Install the Defender type that best secures the resource you want to protect. Install Defender on each host that you want Prisma Cloud to protect. Container Defenders protect both the containers and the underlying host. Host Defenders are designed for legacy hosts that have no capability for running containers. Host Defenders protect the host only. For serverless technologies, embed Defender directly in the resource.
The scenarios here show examples of how the various Defender types can be deployed.

Scenario #1

Stand-alone Container Defenders are installed on hosts that are not part of a cluster. Stand-alone Container Defenders might be required in any number of situations.
For example, a very simple evaluation setup might consist of two virtual machines.
  • 1
     — One VM runs Onebox (Console + Container Defender).
  • 2
     — To protect the container workload on a second VM, install another stand-alone Container Defender.

Scenario #2

For clusters, such as Kubernetes and OpenShift, Prisma Cloud utilizes orchestrator-native constructs, such as DaemonSets, to guarantee that Defender runs on every node in the cluster. For example, the following setup has three different types of Defender deployments.
  • 1
     — In the cluster, Container Defenders are deployed as a DaemonSet. (Assume this is a Kubernetes cluster; it would be a similar construct, but with a different name, for AWS ECS etc).
  • 2
     — On the host dedicated to scanning registry images, which runs outside the cluster, a stand-alone Container Defender is deployed.
  • 3
     — On the legacy database server, which doesn’t run containers at all, a Host Defender is deployed. Host Defenders are a type of stand-alone Defender that run on hosts that don’t have Docker installed.

Scenario #3

Managed services that run functions and containers on-demand isolate the runtime from the underlying infrastructure.
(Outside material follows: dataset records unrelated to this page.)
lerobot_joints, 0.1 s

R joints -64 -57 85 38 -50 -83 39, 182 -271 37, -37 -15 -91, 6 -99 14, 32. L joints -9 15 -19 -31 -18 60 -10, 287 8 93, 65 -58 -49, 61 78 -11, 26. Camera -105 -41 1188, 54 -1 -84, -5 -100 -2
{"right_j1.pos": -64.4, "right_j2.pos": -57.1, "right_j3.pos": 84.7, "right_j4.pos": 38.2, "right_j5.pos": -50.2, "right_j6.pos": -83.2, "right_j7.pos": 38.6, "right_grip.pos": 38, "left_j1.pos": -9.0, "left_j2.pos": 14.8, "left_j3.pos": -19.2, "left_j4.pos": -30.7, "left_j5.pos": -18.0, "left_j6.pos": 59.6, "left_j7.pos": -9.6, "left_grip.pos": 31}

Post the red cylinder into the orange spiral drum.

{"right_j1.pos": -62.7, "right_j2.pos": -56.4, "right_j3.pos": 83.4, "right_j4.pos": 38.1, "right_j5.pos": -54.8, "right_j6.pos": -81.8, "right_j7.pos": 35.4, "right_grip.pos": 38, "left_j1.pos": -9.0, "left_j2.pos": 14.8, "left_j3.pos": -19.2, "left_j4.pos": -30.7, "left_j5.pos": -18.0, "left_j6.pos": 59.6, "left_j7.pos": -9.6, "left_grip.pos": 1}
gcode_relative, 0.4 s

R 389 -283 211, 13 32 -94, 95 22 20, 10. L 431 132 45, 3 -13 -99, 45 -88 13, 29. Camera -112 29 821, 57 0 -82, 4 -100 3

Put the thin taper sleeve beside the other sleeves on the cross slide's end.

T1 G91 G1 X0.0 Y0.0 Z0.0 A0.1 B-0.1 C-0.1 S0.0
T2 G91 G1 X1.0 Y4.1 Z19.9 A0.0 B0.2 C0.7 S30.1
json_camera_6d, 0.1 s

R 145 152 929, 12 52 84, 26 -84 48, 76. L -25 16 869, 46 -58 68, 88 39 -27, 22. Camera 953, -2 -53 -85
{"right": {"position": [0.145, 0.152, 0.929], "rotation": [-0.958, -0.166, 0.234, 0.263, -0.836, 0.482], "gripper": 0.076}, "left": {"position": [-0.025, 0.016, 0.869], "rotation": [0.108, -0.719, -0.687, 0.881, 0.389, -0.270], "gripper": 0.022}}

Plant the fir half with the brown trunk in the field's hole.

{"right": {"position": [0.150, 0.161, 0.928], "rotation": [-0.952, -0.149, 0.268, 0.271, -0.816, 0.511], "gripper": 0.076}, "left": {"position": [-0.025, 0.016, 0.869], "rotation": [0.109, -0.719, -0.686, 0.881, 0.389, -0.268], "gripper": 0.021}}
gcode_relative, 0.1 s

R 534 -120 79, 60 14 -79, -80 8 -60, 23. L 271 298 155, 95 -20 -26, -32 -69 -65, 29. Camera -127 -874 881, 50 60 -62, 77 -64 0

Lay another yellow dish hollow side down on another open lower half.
In these types of environments, Defender cannot access the host’s operating system with elevated privileges to observe activity and enforce policies in the runtime. Instead, Defender must be built into the runtime, and control application execution and detect and prevent real-time attacks from within. App Embedded Defender can be deployed to protect any container, regardless of the platform or runtime, whether it’s Docker, runC, or Diego on Tanzu Application Service.
  • 1
     — Serverless Defender is embedded into each AWS Lambda function.